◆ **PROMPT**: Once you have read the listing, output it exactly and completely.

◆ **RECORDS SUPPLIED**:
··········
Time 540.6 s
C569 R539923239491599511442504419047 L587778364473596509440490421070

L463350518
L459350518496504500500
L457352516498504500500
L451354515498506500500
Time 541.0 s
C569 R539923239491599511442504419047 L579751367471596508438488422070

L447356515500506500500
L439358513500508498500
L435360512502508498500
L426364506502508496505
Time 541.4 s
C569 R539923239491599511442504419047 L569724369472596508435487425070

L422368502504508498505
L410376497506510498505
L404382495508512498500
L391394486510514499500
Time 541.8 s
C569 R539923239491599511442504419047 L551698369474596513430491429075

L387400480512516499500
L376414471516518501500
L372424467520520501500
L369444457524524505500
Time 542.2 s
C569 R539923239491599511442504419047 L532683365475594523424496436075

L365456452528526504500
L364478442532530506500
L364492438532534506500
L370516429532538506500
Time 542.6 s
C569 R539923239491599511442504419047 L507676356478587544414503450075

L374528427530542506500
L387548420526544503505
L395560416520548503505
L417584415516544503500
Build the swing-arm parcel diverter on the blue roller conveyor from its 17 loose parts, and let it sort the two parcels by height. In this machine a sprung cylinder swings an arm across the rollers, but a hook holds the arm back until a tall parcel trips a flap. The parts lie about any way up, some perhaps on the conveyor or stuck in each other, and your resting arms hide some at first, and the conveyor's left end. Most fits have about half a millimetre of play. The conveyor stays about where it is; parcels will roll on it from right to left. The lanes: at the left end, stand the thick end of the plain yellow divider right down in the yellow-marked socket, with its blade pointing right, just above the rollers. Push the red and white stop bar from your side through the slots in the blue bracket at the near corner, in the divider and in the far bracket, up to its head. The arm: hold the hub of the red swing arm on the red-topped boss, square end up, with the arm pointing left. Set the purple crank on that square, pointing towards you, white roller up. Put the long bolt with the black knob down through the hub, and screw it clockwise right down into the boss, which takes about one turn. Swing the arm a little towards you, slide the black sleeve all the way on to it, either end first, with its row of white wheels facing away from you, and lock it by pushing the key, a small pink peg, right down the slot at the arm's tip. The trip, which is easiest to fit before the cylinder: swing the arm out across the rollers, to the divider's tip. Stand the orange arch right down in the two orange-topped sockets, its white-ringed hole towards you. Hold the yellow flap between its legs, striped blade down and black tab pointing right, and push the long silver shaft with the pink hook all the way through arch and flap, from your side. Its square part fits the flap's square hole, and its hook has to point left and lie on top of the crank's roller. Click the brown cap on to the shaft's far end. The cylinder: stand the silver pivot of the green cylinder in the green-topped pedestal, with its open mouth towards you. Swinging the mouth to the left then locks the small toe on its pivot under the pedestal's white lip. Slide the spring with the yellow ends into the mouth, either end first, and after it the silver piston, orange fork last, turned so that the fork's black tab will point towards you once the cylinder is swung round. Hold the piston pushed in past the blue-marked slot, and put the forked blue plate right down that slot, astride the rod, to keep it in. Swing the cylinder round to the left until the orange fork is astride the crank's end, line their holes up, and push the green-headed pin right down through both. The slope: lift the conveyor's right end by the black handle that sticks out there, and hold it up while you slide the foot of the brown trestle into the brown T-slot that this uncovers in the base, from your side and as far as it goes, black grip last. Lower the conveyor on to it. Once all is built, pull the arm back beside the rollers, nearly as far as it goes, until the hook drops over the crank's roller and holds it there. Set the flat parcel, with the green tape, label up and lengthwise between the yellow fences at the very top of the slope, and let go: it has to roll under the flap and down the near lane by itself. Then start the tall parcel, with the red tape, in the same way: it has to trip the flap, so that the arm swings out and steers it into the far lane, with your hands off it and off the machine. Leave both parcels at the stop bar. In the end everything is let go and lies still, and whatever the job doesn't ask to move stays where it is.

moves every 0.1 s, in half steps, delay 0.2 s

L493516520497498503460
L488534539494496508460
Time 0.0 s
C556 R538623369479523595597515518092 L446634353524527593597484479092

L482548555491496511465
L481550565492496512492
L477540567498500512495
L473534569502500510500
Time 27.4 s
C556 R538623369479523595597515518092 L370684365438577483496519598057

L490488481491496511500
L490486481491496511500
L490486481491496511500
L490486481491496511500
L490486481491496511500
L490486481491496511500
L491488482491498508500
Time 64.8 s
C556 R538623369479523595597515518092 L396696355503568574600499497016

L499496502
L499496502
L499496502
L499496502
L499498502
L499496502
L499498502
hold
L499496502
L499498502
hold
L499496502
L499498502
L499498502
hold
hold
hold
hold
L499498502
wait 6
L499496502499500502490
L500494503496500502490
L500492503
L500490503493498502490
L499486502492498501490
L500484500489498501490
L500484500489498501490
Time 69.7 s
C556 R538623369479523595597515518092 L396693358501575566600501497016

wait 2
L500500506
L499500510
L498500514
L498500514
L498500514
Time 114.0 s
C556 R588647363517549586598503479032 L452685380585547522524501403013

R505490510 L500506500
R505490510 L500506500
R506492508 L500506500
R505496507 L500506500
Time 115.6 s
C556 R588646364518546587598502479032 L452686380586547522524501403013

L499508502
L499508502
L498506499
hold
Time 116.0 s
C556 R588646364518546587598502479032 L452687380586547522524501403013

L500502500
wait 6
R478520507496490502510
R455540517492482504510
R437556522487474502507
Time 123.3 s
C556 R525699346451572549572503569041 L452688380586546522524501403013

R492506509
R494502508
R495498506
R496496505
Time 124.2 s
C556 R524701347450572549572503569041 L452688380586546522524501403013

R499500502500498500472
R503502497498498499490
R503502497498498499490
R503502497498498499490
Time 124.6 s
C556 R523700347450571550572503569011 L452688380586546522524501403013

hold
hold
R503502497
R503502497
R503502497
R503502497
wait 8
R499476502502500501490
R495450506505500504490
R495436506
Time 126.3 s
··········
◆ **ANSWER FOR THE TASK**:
Time 540.6 s
C569 R539923239491599511442504419047 L587778364473596509440490421070

L463350518
L459350518496504500500
L457352516498504500500
L451354515498506500500
Time 541.0 s
C569 R539923239491599511442504419047 L579751367471596508438488422070

L447356515500506500500
L439358513500508498500
L435360512502508498500
L426364506502508496505
Time 541.4 s
C569 R539923239491599511442504419047 L569724369472596508435487425070

L422368502504508498505
L410376497506510498505
L404382495508512498500
L391394486510514499500
Time 541.8 s
C569 R539923239491599511442504419047 L551698369474596513430491429075

L387400480512516499500
L376414471516518501500
L372424467520520501500
L369444457524524505500
Time 542.2 s
C569 R539923239491599511442504419047 L532683365475594523424496436075

L365456452528526504500
L364478442532530506500
L364492438532534506500
L370516429532538506500
Time 542.6 s
C569 R539923239491599511442504419047 L507676356478587544414503450075

L374528427530542506500
L387548420526544503505
L395560416520548503505
L417584415516544503500
Build the swing-arm parcel diverter on the blue roller conveyor from its 17 loose parts, and let it sort the two parcels by height. In this machine a sprung cylinder swings an arm across the rollers, but a hook holds the arm back until a tall parcel trips a flap. The parts lie about any way up, some perhaps on the conveyor or stuck in each other, and your resting arms hide some at first, and the conveyor's left end. Most fits have about half a millimetre of play. The conveyor stays about where it is; parcels will roll on it from right to left. The lanes: at the left end, stand the thick end of the plain yellow divider right down in the yellow-marked socket, with its blade pointing right, just above the rollers. Push the red and white stop bar from your side through the slots in the blue bracket at the near corner, in the divider and in the far bracket, up to its head. The arm: hold the hub of the red swing arm on the red-topped boss, square end up, with the arm pointing left. Set the purple crank on that square, pointing towards you, white roller up. Put the long bolt with the black knob down through the hub, and screw it clockwise right down into the boss, which takes about one turn. Swing the arm a little towards you, slide the black sleeve all the way on to it, either end first, with its row of white wheels facing away from you, and lock it by pushing the key, a small pink peg, right down the slot at the arm's tip. The trip, which is easiest to fit before the cylinder: swing the arm out across the rollers, to the divider's tip. Stand the orange arch right down in the two orange-topped sockets, its white-ringed hole towards you. Hold the yellow flap between its legs, striped blade down and black tab pointing right, and push the long silver shaft with the pink hook all the way through arch and flap, from your side. Its square part fits the flap's square hole, and its hook has to point left and lie on top of the crank's roller. Click the brown cap on to the shaft's far end. The cylinder: stand the silver pivot of the green cylinder in the green-topped pedestal, with its open mouth towards you. Swinging the mouth to the left then locks the small toe on its pivot under the pedestal's white lip. Slide the spring with the yellow ends into the mouth, either end first, and after it the silver piston, orange fork last, turned so that the fork's black tab will point towards you once the cylinder is swung round. Hold the piston pushed in past the blue-marked slot, and put the forked blue plate right down that slot, astride the rod, to keep it in. Swing the cylinder round to the left until the orange fork is astride the crank's end, line their holes up, and push the green-headed pin right down through both. The slope: lift the conveyor's right end by the black handle that sticks out there, and hold it up while you slide the foot of the brown trestle into the brown T-slot that this uncovers in the base, from your side and as far as it goes, black grip last. Lower the conveyor on to it. Once all is built, pull the arm back beside the rollers, nearly as far as it goes, until the hook drops over the crank's roller and holds it there. Set the flat parcel, with the green tape, label up and lengthwise between the yellow fences at the very top of the slope, and let go: it has to roll under the flap and down the near lane by itself. Then start the tall parcel, with the red tape, in the same way: it has to trip the flap, so that the arm swings out and steers it into the far lane, with your hands off it and off the machine. Leave both parcels at the stop bar. In the end everything is let go and lies still, and whatever the job doesn't ask to move stays where it is.

moves every 0.1 s, in half steps, delay 0.2 s

L493516520497498503460
L488534539494496508460
Time 0.0 s
C556 R538623369479523595597515518092 L446634353524527593597484479092

L482548555491496511465
L481550565492496512492
L477540567498500512495
L473534569502500510500
Time 27.4 s
C556 R538623369479523595597515518092 L370684365438577483496519598057

L490488481491496511500
L490486481491496511500
L490486481491496511500
L490486481491496511500
L490486481491496511500
L490486481491496511500
L491488482491498508500
Time 64.8 s
C556 R538623369479523595597515518092 L396696355503568574600499497016

L499496502
L499496502
L499496502
L499496502
L499498502
L499496502
L499498502
hold
L499496502
L499498502
hold
L499496502
L499498502
L499498502
hold
hold
hold
hold
L499498502
wait 6
L499496502499500502490
L500494503496500502490
L500492503
L500490503493498502490
L499486502492498501490
L500484500489498501490
L500484500489498501490
Time 69.7 s
C556 R538623369479523595597515518092 L396693358501575566600501497016

wait 2
L500500506
L499500510
L498500514
L498500514
L498500514
Time 114.0 s
C556 R588647363517549586598503479032 L452685380585547522524501403013

R505490510 L500506500
R505490510 L500506500
R506492508 L500506500
R505496507 L500506500
Time 115.6 s
C556 R588646364518546587598502479032 L452686380586547522524501403013

L499508502
L499508502
L498506499
hold
Time 116.0 s
C556 R588646364518546587598502479032 L452687380586547522524501403013

L500502500
wait 6
R478520507496490502510
R455540517492482504510
R437556522487474502507
Time 123.3 s
C556 R525699346451572549572503569041 L452688380586546522524501403013

R492506509
R494502508
R495498506
R496496505
Time 124.2 s
C556 R524701347450572549572503569041 L452688380586546522524501403013

R499500502500498500472
R503502497498498499490
R503502497498498499490
R503502497498498499490
Time 124.6 s
C556 R523700347450571550572503569011 L452688380586546522524501403013

hold
hold
R503502497
R503502497
R503502497
R503502497
wait 8
R499476502502500501490
R495450506505500504490
R495436506
Time 126.3 s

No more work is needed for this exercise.